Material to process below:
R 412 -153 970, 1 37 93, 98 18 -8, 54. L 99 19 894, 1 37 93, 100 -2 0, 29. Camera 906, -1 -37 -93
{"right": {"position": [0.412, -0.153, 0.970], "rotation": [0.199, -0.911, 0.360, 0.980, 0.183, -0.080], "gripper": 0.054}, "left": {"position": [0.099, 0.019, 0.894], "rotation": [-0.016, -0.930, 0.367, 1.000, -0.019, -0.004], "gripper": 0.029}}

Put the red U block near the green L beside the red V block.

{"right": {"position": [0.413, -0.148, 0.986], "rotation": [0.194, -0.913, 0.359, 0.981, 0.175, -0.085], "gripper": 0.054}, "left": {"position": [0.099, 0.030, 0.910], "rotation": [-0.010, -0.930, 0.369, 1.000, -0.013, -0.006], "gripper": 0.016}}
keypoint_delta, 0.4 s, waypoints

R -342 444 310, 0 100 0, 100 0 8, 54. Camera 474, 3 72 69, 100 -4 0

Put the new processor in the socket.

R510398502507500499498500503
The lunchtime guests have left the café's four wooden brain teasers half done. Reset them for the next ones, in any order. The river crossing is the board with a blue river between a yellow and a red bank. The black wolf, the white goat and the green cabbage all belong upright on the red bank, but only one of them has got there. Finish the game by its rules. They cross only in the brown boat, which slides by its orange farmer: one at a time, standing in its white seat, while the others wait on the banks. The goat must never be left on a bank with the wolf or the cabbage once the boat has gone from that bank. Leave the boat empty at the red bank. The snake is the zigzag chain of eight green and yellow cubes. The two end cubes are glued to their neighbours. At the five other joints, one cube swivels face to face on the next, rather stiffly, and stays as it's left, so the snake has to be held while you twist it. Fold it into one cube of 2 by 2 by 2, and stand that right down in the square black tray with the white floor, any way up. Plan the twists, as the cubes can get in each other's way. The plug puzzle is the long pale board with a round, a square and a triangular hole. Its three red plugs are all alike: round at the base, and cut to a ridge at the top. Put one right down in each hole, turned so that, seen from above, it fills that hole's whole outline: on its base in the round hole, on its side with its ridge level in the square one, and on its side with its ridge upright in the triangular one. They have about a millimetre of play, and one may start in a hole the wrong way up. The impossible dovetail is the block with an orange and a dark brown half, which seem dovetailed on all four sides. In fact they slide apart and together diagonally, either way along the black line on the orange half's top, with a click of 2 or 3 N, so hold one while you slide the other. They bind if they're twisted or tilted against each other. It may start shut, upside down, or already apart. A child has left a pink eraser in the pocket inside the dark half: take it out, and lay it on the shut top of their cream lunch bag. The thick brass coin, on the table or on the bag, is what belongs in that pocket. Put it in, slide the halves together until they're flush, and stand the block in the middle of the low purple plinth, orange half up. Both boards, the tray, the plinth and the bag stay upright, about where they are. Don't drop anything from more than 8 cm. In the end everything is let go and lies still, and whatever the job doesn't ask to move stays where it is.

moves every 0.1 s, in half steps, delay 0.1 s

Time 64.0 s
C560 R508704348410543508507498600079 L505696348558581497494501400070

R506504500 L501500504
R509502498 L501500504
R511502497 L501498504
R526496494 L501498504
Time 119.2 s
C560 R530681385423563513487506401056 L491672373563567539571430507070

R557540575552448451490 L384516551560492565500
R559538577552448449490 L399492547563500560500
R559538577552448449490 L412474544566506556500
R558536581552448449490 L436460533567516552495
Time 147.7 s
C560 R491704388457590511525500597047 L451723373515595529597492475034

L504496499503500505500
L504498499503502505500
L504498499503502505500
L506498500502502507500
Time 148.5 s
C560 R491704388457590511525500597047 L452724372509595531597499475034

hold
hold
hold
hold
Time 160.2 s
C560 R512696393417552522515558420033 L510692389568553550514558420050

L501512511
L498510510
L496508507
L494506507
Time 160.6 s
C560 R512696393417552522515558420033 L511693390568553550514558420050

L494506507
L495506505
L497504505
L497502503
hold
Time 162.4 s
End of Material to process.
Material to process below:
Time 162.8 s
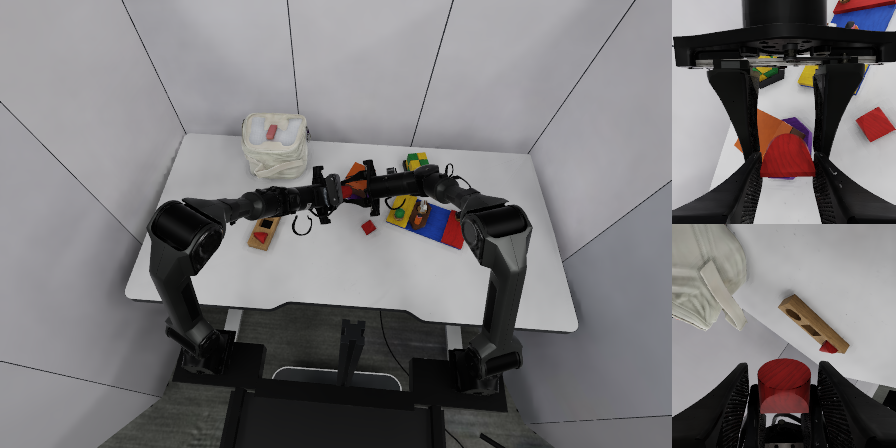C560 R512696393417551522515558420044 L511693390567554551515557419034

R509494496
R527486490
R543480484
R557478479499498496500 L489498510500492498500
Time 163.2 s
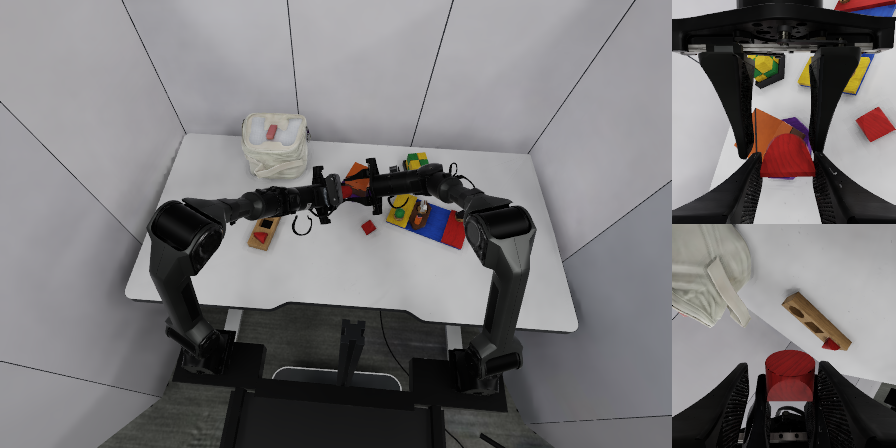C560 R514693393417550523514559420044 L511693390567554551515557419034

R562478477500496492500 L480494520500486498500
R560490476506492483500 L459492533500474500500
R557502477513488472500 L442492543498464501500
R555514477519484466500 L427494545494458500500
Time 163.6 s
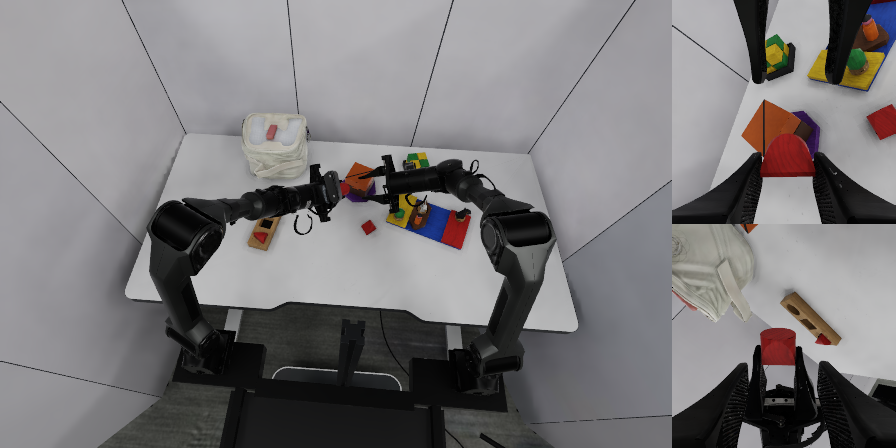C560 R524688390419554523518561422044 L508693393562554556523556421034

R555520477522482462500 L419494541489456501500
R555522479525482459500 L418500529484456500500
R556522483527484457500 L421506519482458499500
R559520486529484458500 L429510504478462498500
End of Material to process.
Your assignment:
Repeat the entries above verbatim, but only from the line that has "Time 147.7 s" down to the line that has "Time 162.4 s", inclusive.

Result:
Time 147.7 s
C560 R491704388457590511525500597047 L451723373515595529597492475034

L504496499503500505500
L504498499503502505500
L504498499503502505500
L506498500502502507500
Time 148.5 s
C560 R491704388457590511525500597047 L452724372509595531597499475034

hold
hold
hold
hold
Time 160.2 s
C560 R512696393417552522515558420033 L510692389568553550514558420050

L501512511
L498510510
L496508507
L494506507
Time 160.6 s
C560 R512696393417552522515558420033 L511693390568553550514558420050

L494506507
L495506505
L497504505
L497502503
hold
Time 162.4 s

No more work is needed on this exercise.